Selling a Company - Prep Tip #5 - Improving Financial Performance Improves Your Price
Be prepared by looking for financial and performance ratios that point toward ways to improve your business's performance and profitability.
Act on what you discover.
Whatever improves the financial health and performance of your business also improves its selling price.
Obsolete and Unproductive = Gone Preparing your firm for sale can force you to take steps you perhaps should have taken long ago.
For example, sell or scrap obsolete or slow-moving inventory.
Compare product rework against industry averages and correct the causes of deficiencies.
Divest unproductive assets that can't be sold.
Write off receivables that are truly uncollectable.
Consider discontinuing or removing unrelated businesses.
For example, one of our recent clients ran a metal plating business and owned a microbrewery.
Although a fun hobby, it would be difficult to find a buyer for a metal plating business who had a similar interest in owning a microbrewery.
We advised him to sell the brewery to the current day-to-day manager.
Your business and its selling price may benefit from analyzing profitability of product and service lines: what doesn't pay doesn't stay.
External advisors and consultants can help with the analysis, and they may find other ways to increase profitability.
Examples would be determining if the market could support a product price increase or whether you could bundle them with others and raise prices on the total package.
Improve Cash Flow You can improve cash flow by increasing revenue-perhaps by increasing prices, changing product bundles and related pricing, focusing marketing on proven ways to drive revenue, incentivizing and upgrading skills of salespeople, sponsoring sales promotions, and removing low-performers organization-wide.
Ask suppliers for more favorable terms.
Take advantage of cash discounts.
Wherever possible, accelerate your collections.
Renegotiating leases can improve cash flow, especially with assistance of a commission-based consultant.
Ignite Sales and Revenues It's a red flag if your business is dependent on you as its main salesman.
One way to increase revenue is to seek sales channels outside your business.
Strategic alliances can diversify sources of revenue and also can be a trial run of compatibility and value with a potential buyer.
Please be aware that it can take a year to get an effective alliance program going effectively.
Before selling your business may be the time to introduce new products, expand distribution channels, and enlarge your geographic presence.
Depending on your selling time frame, acquiring new business lines and entering new markets may also attract particular categories of buyers.

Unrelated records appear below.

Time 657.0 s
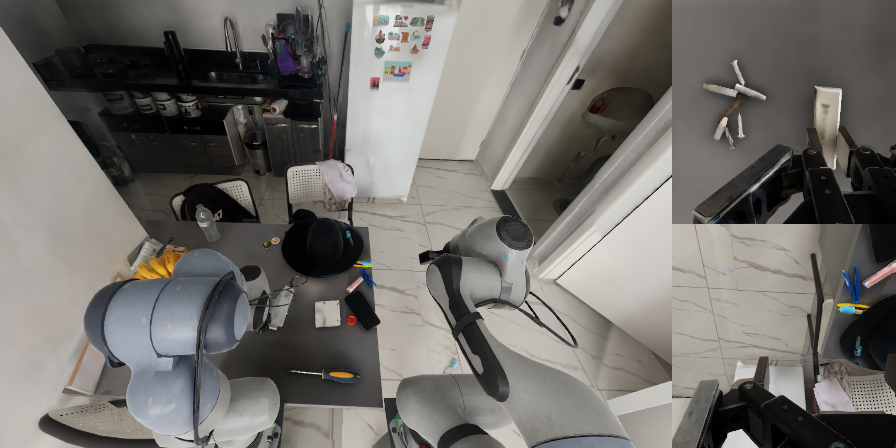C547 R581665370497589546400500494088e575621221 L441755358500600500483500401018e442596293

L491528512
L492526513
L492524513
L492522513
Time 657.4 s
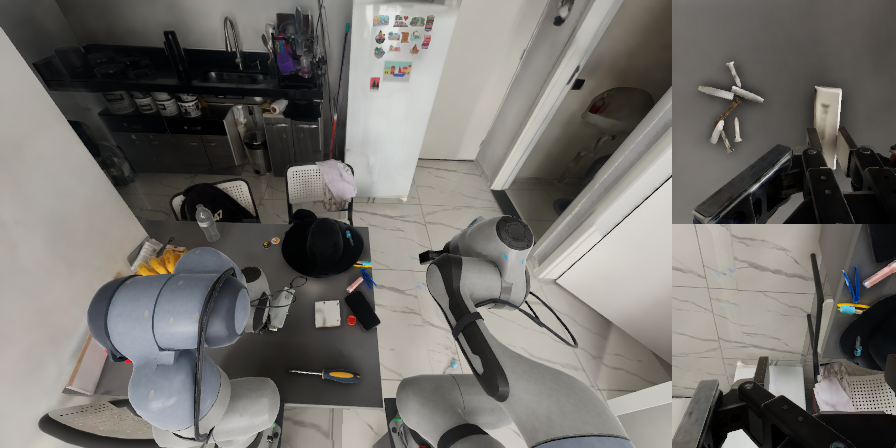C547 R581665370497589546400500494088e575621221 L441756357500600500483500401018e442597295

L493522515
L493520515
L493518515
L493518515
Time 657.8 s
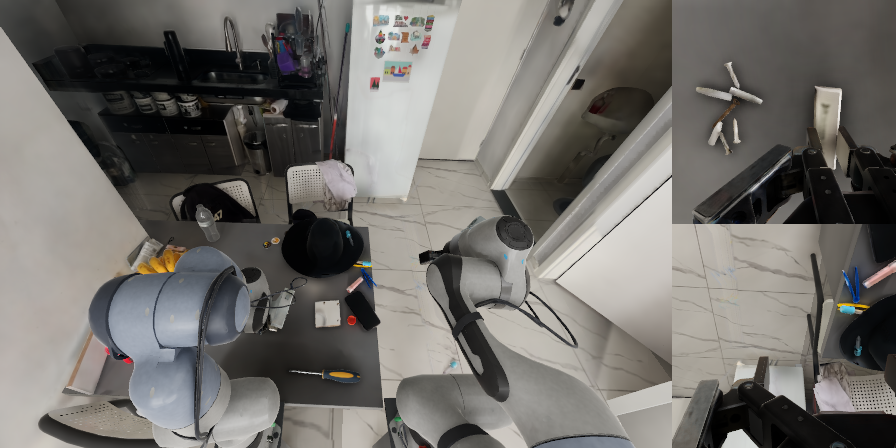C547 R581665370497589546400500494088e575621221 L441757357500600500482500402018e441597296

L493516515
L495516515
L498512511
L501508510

Doing so requires more lead time - anywhere between one and three years - and investment, however, so weigh return on investment carefully.

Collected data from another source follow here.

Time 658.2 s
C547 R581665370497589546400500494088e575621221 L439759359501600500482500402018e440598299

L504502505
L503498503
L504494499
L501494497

Diversify Your Customer and Supplier Base Another smart step to diversify your customer base, especially if you're dependent on a few customers.
Further, seek customers who offer non-cyclical demand to counter over-dependence on cyclical or seasonal customers.
A strong, diverse customer base radiates value and resilience that will pay off in the selling price of your business.
Being dependent on too few suppliers is also a weakness that may impact your selling price.
Address enhancement opportunities and deficiencies in your supply chain.
Expand the number of suppliers, especially critical ones.
Diversifying your customer and supplier base can take between one and three years, so plan accordingly.
That is not to say immediate changes can't happen or won't have impact.
But we all know it takes effort to find quality partners at either end of the chain.
Reduce Expenses When preparing your business for sale, examine every expense to root out waste.
Trim inessential expenses like entertainment and travel.
Review utility and telephone costs, preferably by hiring a commission-based auditor.
It may be worth appealing property taxes, renegotiating insurance coverage, and appealing workers' compensation ratings.
Consider converting leased and financed assets to owned assets.
A concentrated effort could take three months.
If you haven't been using a budgeting process, now is the time to start.
Buyers will want to see them.
I invite you to use these ideas as you start the journey to sell a business.